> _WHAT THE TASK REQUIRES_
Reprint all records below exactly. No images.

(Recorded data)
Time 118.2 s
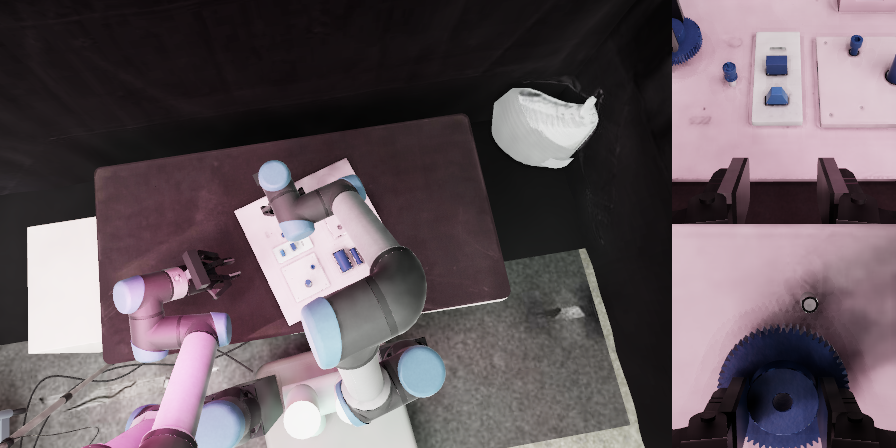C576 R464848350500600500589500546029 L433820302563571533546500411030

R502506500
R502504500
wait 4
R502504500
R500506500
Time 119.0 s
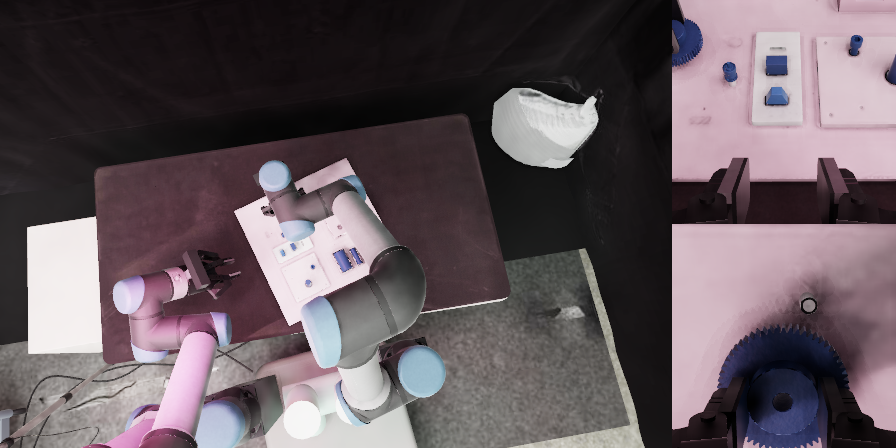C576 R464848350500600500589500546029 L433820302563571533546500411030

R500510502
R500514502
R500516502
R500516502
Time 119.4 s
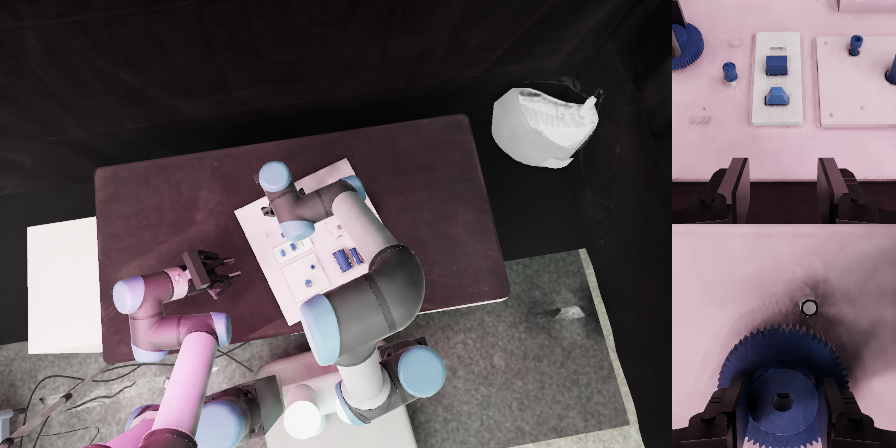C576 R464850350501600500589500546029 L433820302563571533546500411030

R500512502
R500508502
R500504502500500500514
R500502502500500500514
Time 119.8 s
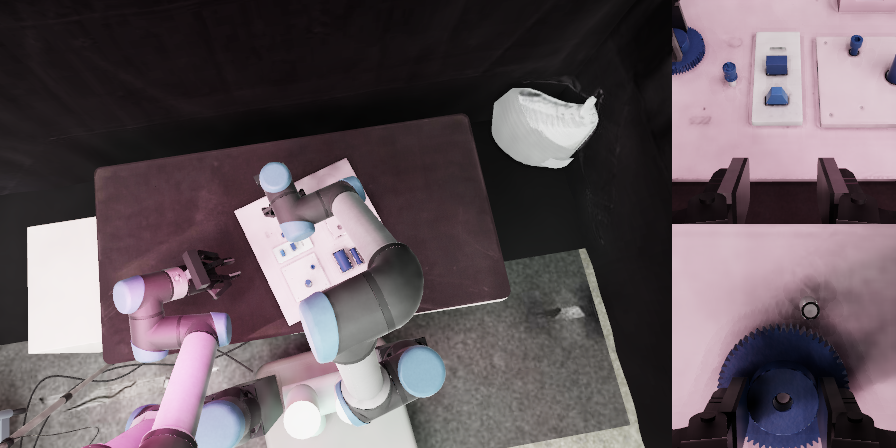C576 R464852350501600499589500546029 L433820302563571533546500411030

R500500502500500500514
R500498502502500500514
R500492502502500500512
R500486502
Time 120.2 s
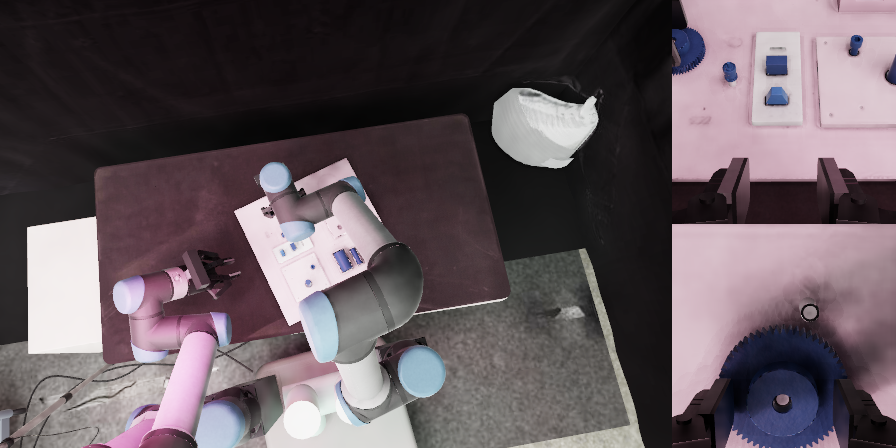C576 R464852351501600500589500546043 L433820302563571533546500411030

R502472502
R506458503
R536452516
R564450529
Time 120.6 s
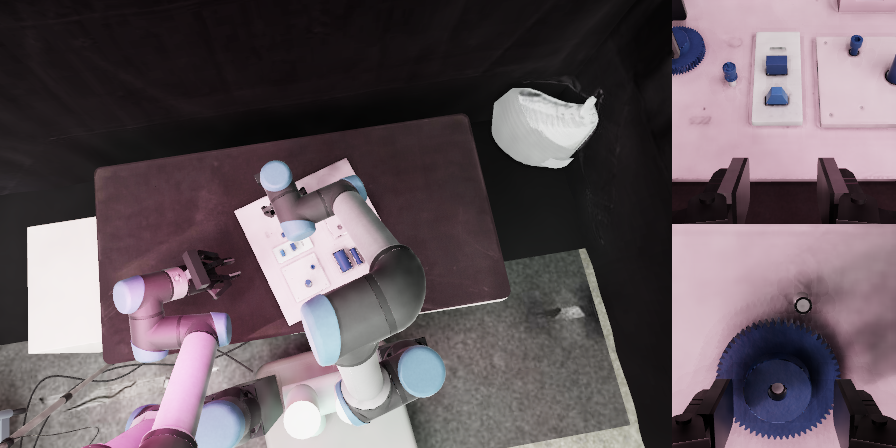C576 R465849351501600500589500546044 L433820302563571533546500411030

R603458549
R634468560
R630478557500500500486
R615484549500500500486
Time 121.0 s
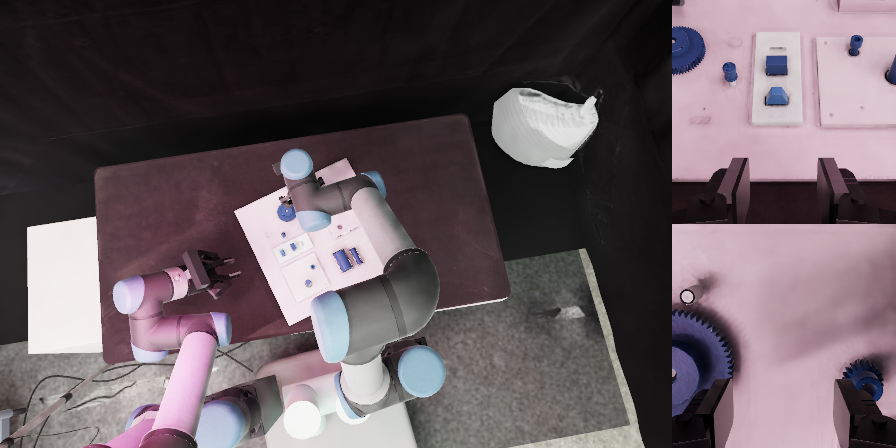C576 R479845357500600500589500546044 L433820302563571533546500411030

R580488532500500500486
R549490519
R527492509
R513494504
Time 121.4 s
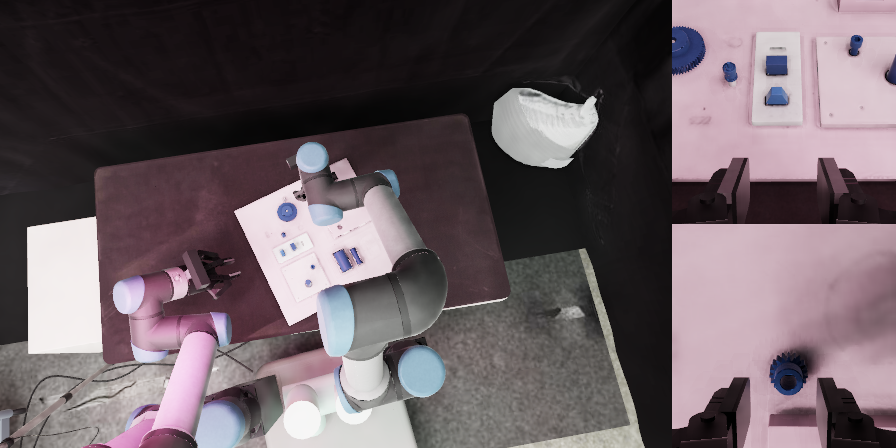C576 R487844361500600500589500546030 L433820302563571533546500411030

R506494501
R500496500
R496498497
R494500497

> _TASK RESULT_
Time 118.2 s
C576 R464848350500600500589500546029 L433820302563571533546500411030

R502506500
R502504500
wait 4
R502504500
R500506500
Time 119.0 s
C576 R464848350500600500589500546029 L433820302563571533546500411030

R500510502
R500514502
R500516502
R500516502
Time 119.4 s
C576 R464850350501600500589500546029 L433820302563571533546500411030

R500512502
R500508502
R500504502500500500514
R500502502500500500514
Time 119.8 s
C576 R464852350501600499589500546029 L433820302563571533546500411030

R500500502500500500514
R500498502502500500514
R500492502502500500512
R500486502
Time 120.2 s
C576 R464852351501600500589500546043 L433820302563571533546500411030

R502472502
R506458503
R536452516
R564450529
Time 120.6 s
C576 R465849351501600500589500546044 L433820302563571533546500411030

R603458549
R634468560
R630478557500500500486
R615484549500500500486
Time 121.0 s
C576 R479845357500600500589500546044 L433820302563571533546500411030

R580488532500500500486
R549490519
R527492509
R513494504
Time 121.4 s
C576 R487844361500600500589500546030 L433820302563571533546500411030

R506494501
R500496500
R496498497
R494500497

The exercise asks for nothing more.